L1: pour Tchouameni (Monaco), l’heure d’écrire une nouvelle histoire

Le milieu défensif de l’AS Monaco Aurélien Tchouameni contre le FC Metz au stade Louis II, le 5 décembre 2021
Par Christophe BELLEUDI / © 2021 AFP

“C’est le meilleur milieu de France”: l’entraîneur Niko Kovac ne tarit pas d’éloges lorsqu’il évoque Aurélien Tchouameni, qui mènera Monaco contre le Paris SG au Parc des Princes, dimanche soir, une opposition de gala où le néo-international a l’occasion de mesurer sa progression.

Il n’a pas encore 22 ans, et pourtant il sera la véritable pierre angulaire de Monaco en clôture de la 18e journée de Ligue 1. Aurélien Tchouameni (7 sélections), dont la cote de cesse de grimper et sur lequel les plus grands clubs européens commencent à se positionner, sait que les projecteurs seront braqués sur sa performance.

Il devra être en mesure d’offrir une partition haut-de-gamme pour permettre à Monaco de décrocher un neuvième match sans défaite consécutif, contre la meilleure équipe de l’Hexagone.

“J’essaie de progresser”, assure le Monégasque. “Je travaille tous les jours pour cela. Je suis content de ma situation. Certes, mon nouveau statut m’oblige à être encore plus leader, sur et hors du terrain. Mais ça ne change pas ma nature. Je reste le même avec mes coéquipiers et le staff, à l’écoute des conseils.”
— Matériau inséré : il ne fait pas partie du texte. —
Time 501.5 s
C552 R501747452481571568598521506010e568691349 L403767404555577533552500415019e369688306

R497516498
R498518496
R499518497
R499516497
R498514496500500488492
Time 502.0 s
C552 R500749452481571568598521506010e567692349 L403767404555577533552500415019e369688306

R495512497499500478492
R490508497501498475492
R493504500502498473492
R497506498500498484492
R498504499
“Ne pas qu’il s’éparpille”

C’est “son humilité et sa capacité de travail” que Niko Kovac continue d’apprécier chez son joueur. “On a beaucoup parlé de lui”, assure le coach. “Son développement est bon. Il a beaucoup travaillé pour cela, avec humilité. Il veut continuer d’apprendre à chaque entraînement. Mais aussi hors du terrain, il veut comprendre avec des vidéos ce qui fonctionne et ce qu’il doit faire pour progresser. Il est important qu’il ne change pas.”

Depuis l’arrivée de Kovac, Tchouameni s’est toujours mis au niveau requis pour franchir les paliers. Lorsqu’il a été appelé en équipe de France A, l’entraîneur croate, ancien capitaine de sa sélection, lui avait décrit ce qui allait se passer. Tchouameni a su s’imposer sans dénaturer sa personnalité.
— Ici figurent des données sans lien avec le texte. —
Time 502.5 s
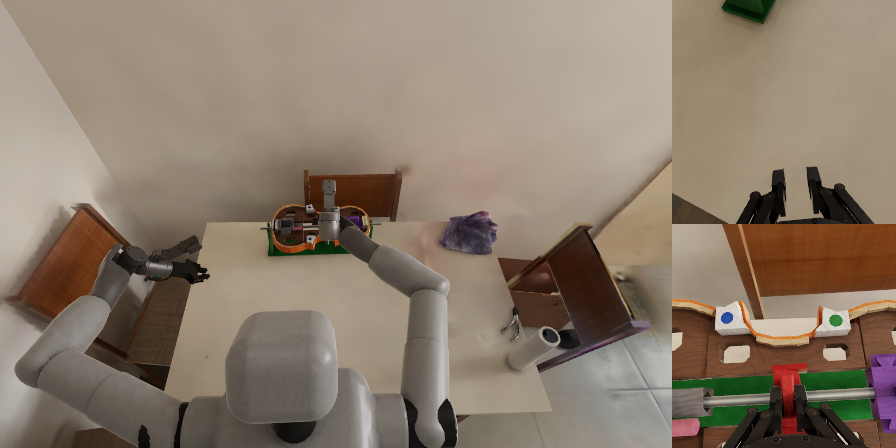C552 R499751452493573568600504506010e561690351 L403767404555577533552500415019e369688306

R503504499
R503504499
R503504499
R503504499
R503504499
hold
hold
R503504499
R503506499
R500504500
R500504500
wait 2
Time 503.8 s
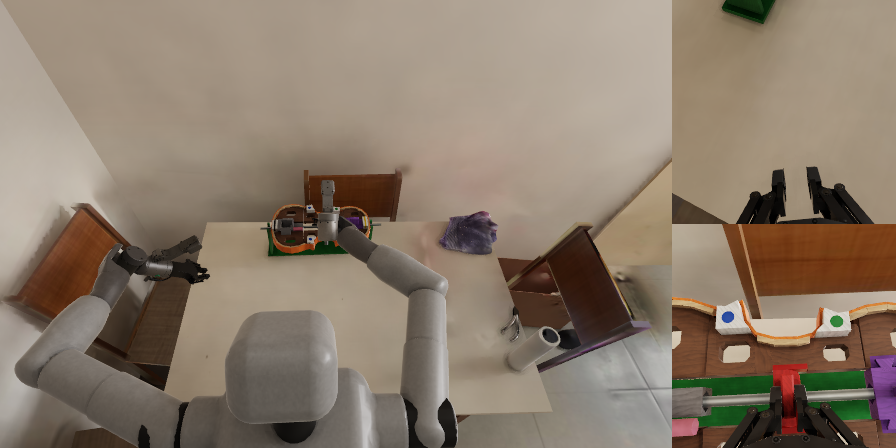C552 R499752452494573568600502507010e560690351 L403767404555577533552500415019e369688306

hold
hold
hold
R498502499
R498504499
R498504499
Didier Deschamps apprécie cette maturité. Il voit dans l’ancien Bordelais un joueur capable de faire partie du groupe pour la prochaine Coupe du monde, aux côtés de Paul Pogba, N’Golo Kanté et Adrien Rabiot, trois hommes de base du milieu. Un secteur excessivement concurrentiel en France. Mais pour cela, Tchouameni ne peut se reposer sur ses lauriers.

“Il ne faut pas qu’il s’éparpille”, explique Kovac. “Il doit maintenir son niveau, être agressif, leader sur le terrain. Il est le meilleur milieu de terrain de France et international. Mais il sait qu’il doit progresser encore. Les projecteurs sont sur lui. S’il change, ce sera plus compliqué.”

27 frappes, 1 but

Joueur de champ monégasque le plus utilisé en L1 (1281 minutes), il est également celui qui a joué le plus de ballons (1139) et fait le plus de passes (901) de l’équipe. Il est aussi le Rouge et Blanc qui frappe le plus (27 fois depuis le début de saison, soit 1,69 tentative par match). Or, il n’a inscrit qu’un seul but et donné aucune passe décisive dans l’élite. Voilà un cap important à franchir.
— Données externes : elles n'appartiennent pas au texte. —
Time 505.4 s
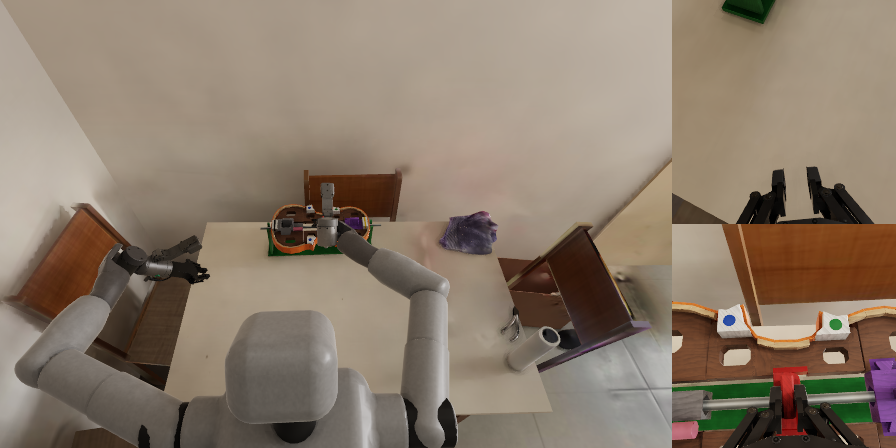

Mais c’est surtout dans le registre du combat que Kovac l’attendra dimanche. “On devra répondre présent dans les duels offensifs ou défensifs”, prévient le joueur. “On aura beaucoup d’envie, de détermination pour gagner. Il faudra être hyper-concentré durant 90 minutes.”

Tchouameni sait que Monaco a la capacité de l’emporter. La saison dernière, l’ASM l’avait fait deux fois en Championnat (3-2 en Principauté, 2-0 à Paris).

“On en garde de très bons souvenirs”, se remémore le milieu. “J’en ai parlé avec Kylian (Mbappé) lors du match au Parc contre le Kazakhstan (8-0). On a ri ensemble. On avait fait de belles performance. On avait évolué un peu plus bas que d’habitude. Mais cette saison, les équipes sont différentes. On a une nouvelle histoire à écrire”.